她咽下最後一口清水,緩緩站起來,望向目瞪口呆的兩個男人,苦笑道:「我吃飽了……謝謝。對了,剛才說過的話仍然算數,我不要那些帶回來的東西。現在我去睡一會兒,沒事的話,請不要叫醒我。」

從下水道的規模可以看出,這座城市應該相當繁華先進,連排水系統都井井有條。兩邊牆壁高大結實,地面如普通道路般四通八達,如果在通道分岔處擺個路牌,完全可以當馬路使用。

聚集地的人選擇了一處比較寬敞的凹陷容身。雖然地域足夠寬廣,他們仍願意擠在一起,以免夜晚被野獸或者食腐動物一個一個叼走。

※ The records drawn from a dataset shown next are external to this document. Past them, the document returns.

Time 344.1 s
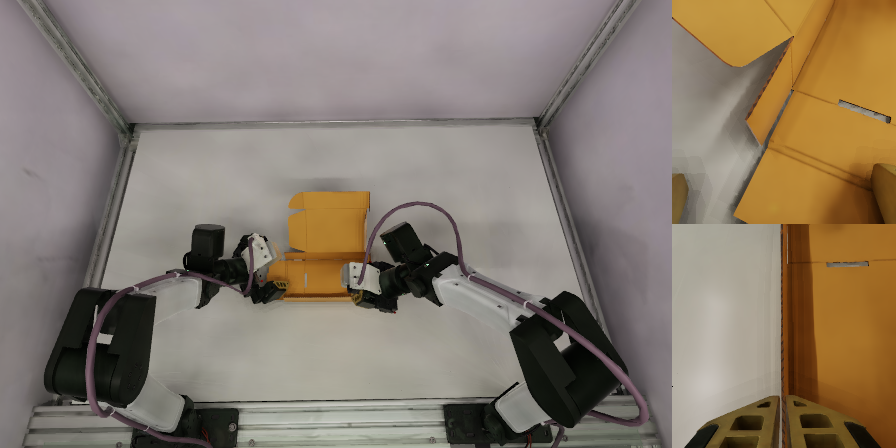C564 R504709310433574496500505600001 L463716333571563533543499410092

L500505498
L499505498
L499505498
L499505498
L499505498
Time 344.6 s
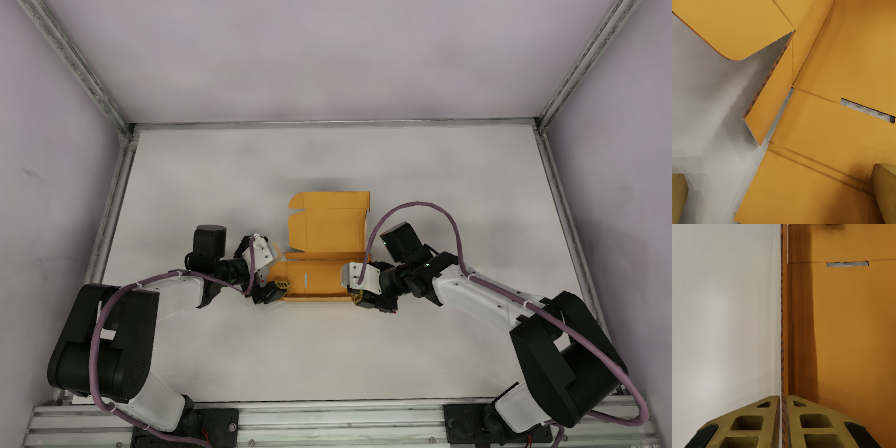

蘇霓一路摸回妮妮的「卧室」。這地方名為卧室,其實不過是用硬紙板隔出的分隔間而已。主人用柔軟的乾草、破舊不堪使用的布料堆出床鋪形狀,收拾的倒是相當乾淨整齊。而且地底世界涼爽濕潤,氣溫比地面低很多,晚上也不會那麼冷。除了憋悶不通風之外,確實很適合人類生活。

從記事起,妮妮就是個孤兒,沒有對父母的任何記憶,被好心人勉強養大。她對「家」的概念,之前是和養母一起居住的避難所,現在是眼前這個……隔間。

蘇霓瞪了「床」一會兒,心想自己反正沒資格表示不滿,也就釋然了。她回手把紙板拉好,一頭栽到床上,幾乎立刻就睡了過去。

身體和精神都非常疲憊,但她還是做了夢。

她夢見自己回到了那座懸崖底下,身受重傷,渴的要死還喝不到水,屁股底下坐著蟲母堅硬光滑的身軀,心裡恨不得把第二次生命贈給仇人。

蟲母特有的無機質聲音在她腦子裡迴響,描繪她將獲得的力量和責任。它說,它想帶領同族脫離被人奴役的悲慘命運,不想再做高等種族的炮灰。可是,它失敗了,它的生命馬上就要終結,而她也活不了多久。

妮妮墜落懸崖,摔在蟲母身上,當場死亡。瀕死的蟲母將肉質管插|進她身體,想吸收這個人類,用消化所得的能量來修復傷勢。但這不過是杯水車薪,根本無濟於事。而且,在它下手之前,妮妮居然恢復了意識。

當然,這一次睜開眼睛的是蘇霓。

蘇霓極端恐慌,但仍默默聽著它心靈傳輸來的解說。她意識到自己有兩個選擇,一是存活二十分鐘后慘死,二是接受蟲母的基因融合,成為半人半蟲的生命。

這是蟲族歷史上從未沒有過的創舉。因為人類和蟲族來自不同星球,進化過程不同,基因差異相當大,人類作它們的宿主還可以,作融合對象的話,連超越蟲族存在的蟲母都沒有把握。也就是說,即使選擇融合,她仍可能慘死。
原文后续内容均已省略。